CIS 457 Midterm Guide


Specifications:

The midterm exam will consist of 4 short answer questions (40%), 2 calculation questions (20%), and approximately 20 (multiple choice / fill in blank / true-false questions) (40%). For short answer questions, I am expecting approximately 1 paragraph (several sentences) in response. Answers that are just a couple words will generally not recieve full credit.

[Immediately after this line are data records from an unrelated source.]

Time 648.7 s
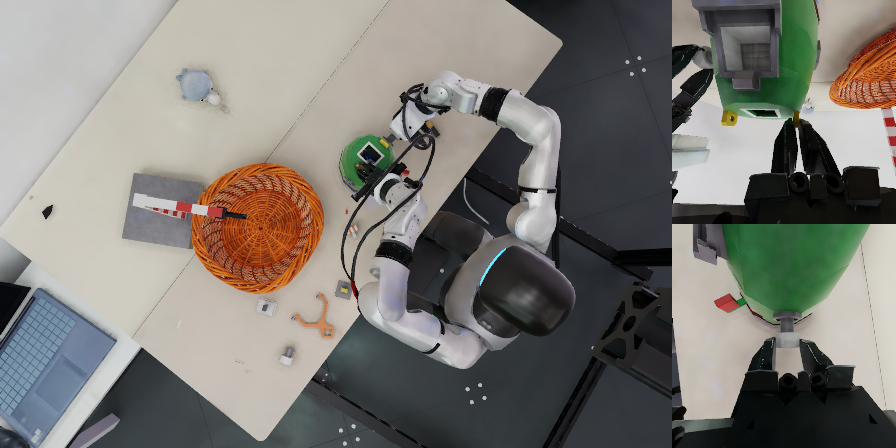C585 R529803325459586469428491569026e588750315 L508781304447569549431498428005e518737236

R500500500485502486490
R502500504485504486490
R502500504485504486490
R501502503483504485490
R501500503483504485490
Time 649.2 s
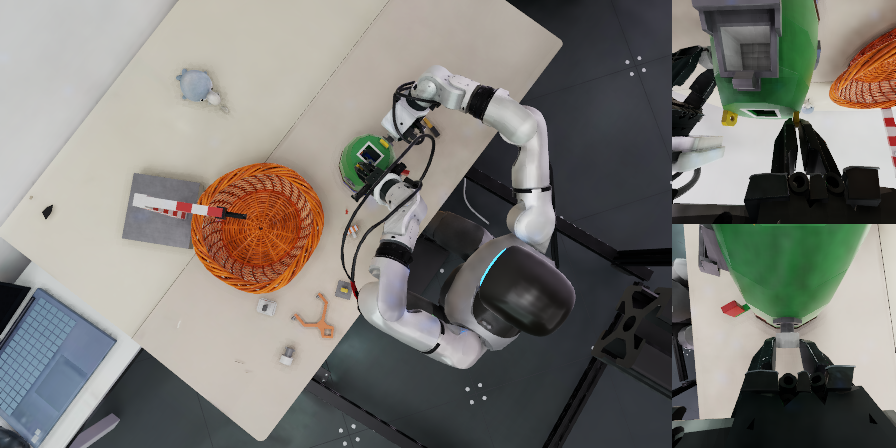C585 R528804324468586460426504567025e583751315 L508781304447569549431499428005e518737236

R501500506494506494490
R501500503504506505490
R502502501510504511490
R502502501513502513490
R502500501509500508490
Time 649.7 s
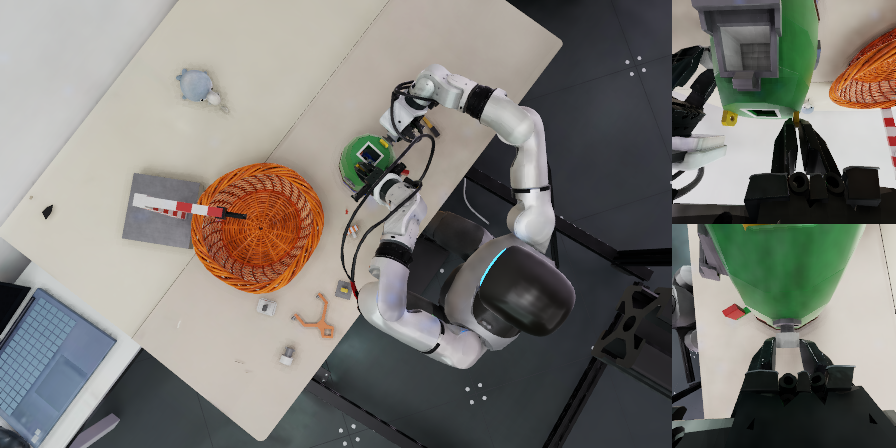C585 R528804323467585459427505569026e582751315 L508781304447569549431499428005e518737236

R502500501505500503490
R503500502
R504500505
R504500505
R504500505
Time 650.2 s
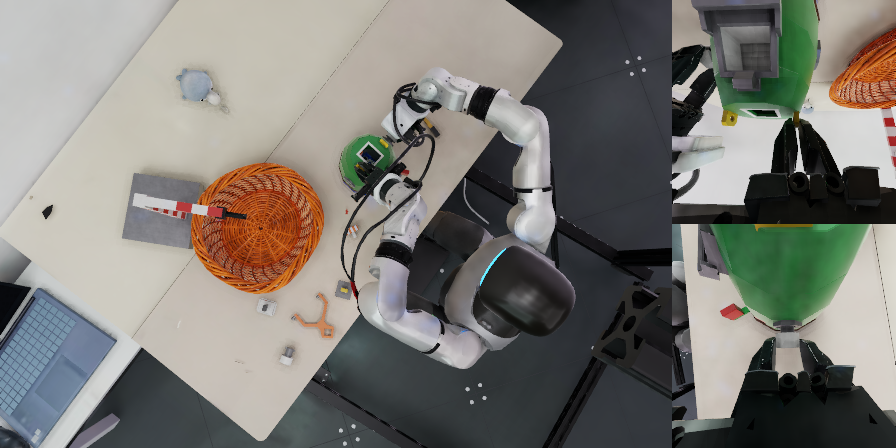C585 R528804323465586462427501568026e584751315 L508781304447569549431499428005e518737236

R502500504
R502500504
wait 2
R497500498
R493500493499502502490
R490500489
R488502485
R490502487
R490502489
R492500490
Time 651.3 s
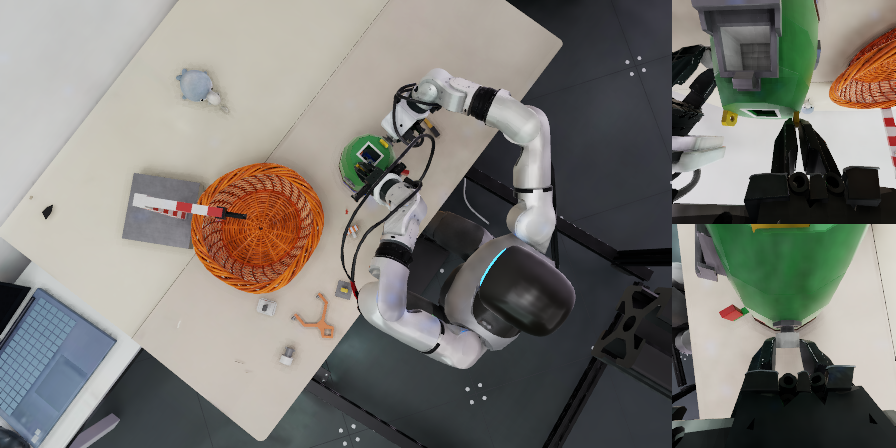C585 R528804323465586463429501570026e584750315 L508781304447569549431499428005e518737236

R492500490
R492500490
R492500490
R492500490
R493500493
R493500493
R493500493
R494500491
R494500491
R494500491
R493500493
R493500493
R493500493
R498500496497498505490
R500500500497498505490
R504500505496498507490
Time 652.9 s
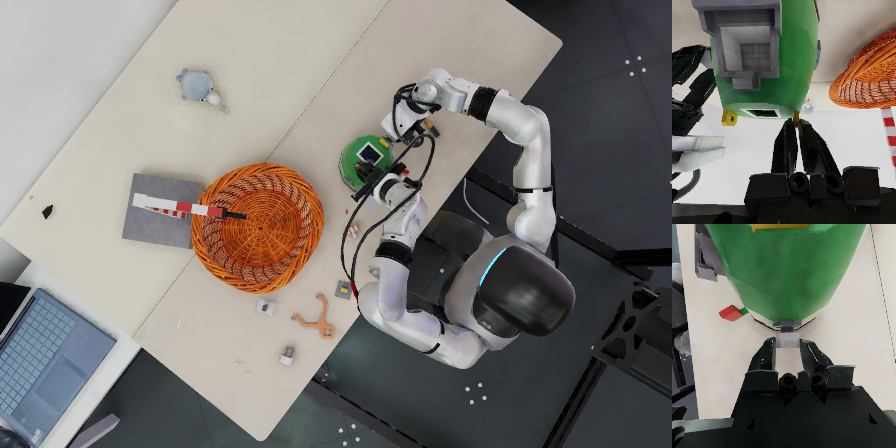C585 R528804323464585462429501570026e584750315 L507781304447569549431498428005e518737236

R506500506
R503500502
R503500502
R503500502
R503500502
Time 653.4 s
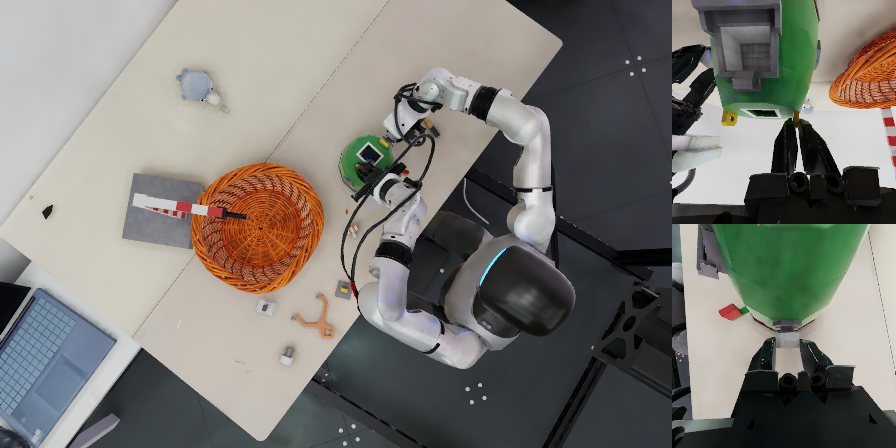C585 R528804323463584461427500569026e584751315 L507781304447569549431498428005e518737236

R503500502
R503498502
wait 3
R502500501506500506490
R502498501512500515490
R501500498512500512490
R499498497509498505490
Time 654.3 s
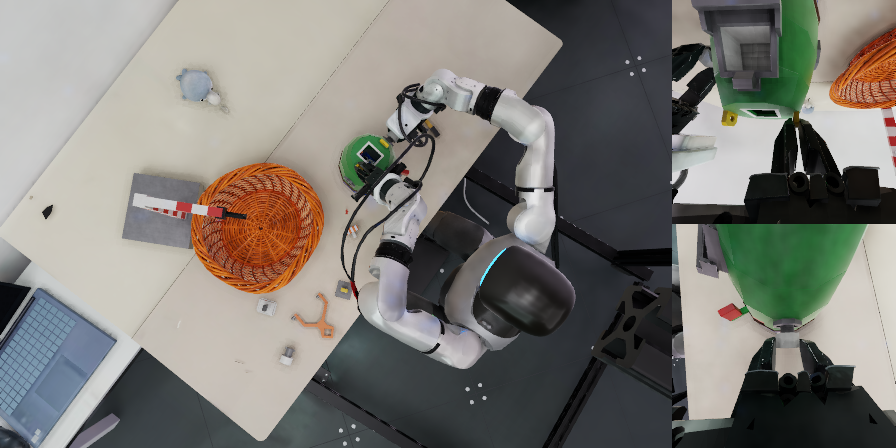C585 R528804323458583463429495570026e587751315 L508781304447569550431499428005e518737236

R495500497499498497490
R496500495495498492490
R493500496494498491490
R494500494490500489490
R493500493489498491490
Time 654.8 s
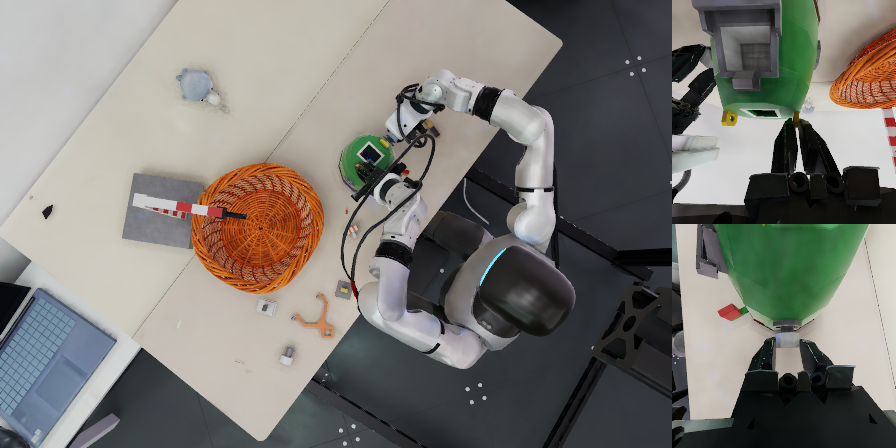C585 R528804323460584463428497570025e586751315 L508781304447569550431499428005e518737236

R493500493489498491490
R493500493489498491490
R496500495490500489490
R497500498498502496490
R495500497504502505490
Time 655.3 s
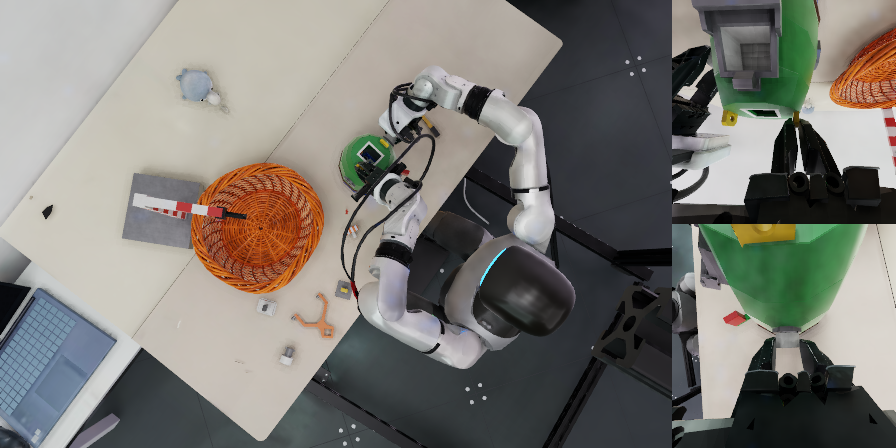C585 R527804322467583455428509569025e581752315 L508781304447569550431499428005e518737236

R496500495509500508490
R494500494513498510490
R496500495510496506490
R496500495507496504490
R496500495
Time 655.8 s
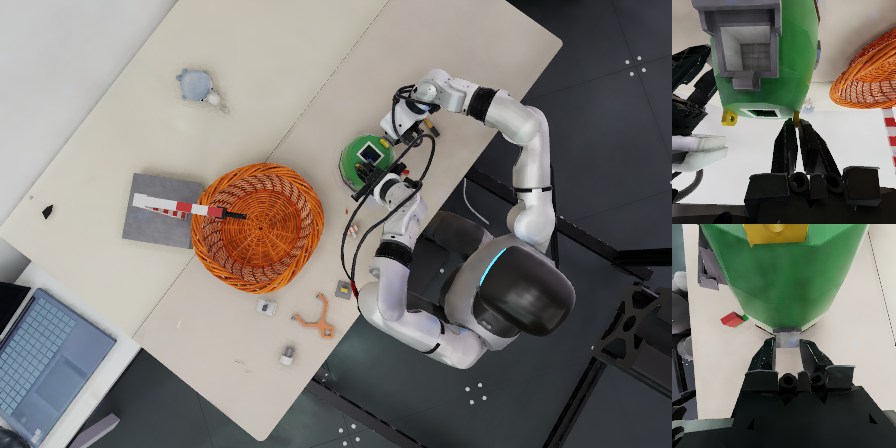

You will be allowed to bring and use a calculator and a single page of notes. Your laptop or phone is not an acceptable calculator (calculators are available for students to borrow from the math center and from the university library). Your page of notes may be no larger than a standard letter sized piece of paper. This page must be produced by you (you can not share a page of notes someone else has written), and will be collected at the end of the exam.

Topics

Any topic covered in lecture/discussion is valid material for the exam. The topic list below is not guaranteed to be comprehensive.

Sample calculations

Compute the checksum of 10101010, 11001100, and 11100011

 10101010
+11001100
---------
101110110

 101110110
 +11100011
----------
1001011001

Now, we need to add the carry back in

01011001
      10
--------
01011011

The checksum that actually gets sent is these bits flipped, so
10100100



Now, let's try a CRC, using generator 1101. The data we will use is 11001100.

We need to divide, but we don't care about the result, only the
remainder. Remember we need to add extra 0s to the end, in this case 3
because the generator is 4 digits.

     ---------------
1101 | 11001100 000
       1101
          1110
          1101
            110 0
            110 1
                100

So, our remainder is 100. What gets transmitted is 11001100100

The reciever calculates 
     -------------
1101 | 11001100100
       1101
          1110
          1101
            1101
            1101
               000

Since the remainder is 0, the reciever concludes there are no errors.




Now, an example for data rate calcualations. We have a binary signal on a 3 kHz channel. The
signal/noise ratio is 20dB.

Applying Nyquist's theorm, we get data rate = 2 * 3k * log2(2) bits/sec
 = 2 * 3k * 1 = 6000 bps

Applying Shannon's theorm, we get data rate = 3k * log2(1+100)
bits/sec (because 20dB is a S/N ratio of 100) 
= 3K * log2(101) = 3K * 6.658 = 199974 bps

Because the Nyquist limit is lower, it is the limiting factor in our
data rate, so the maximum data rate is 6000 bps or 6kbps.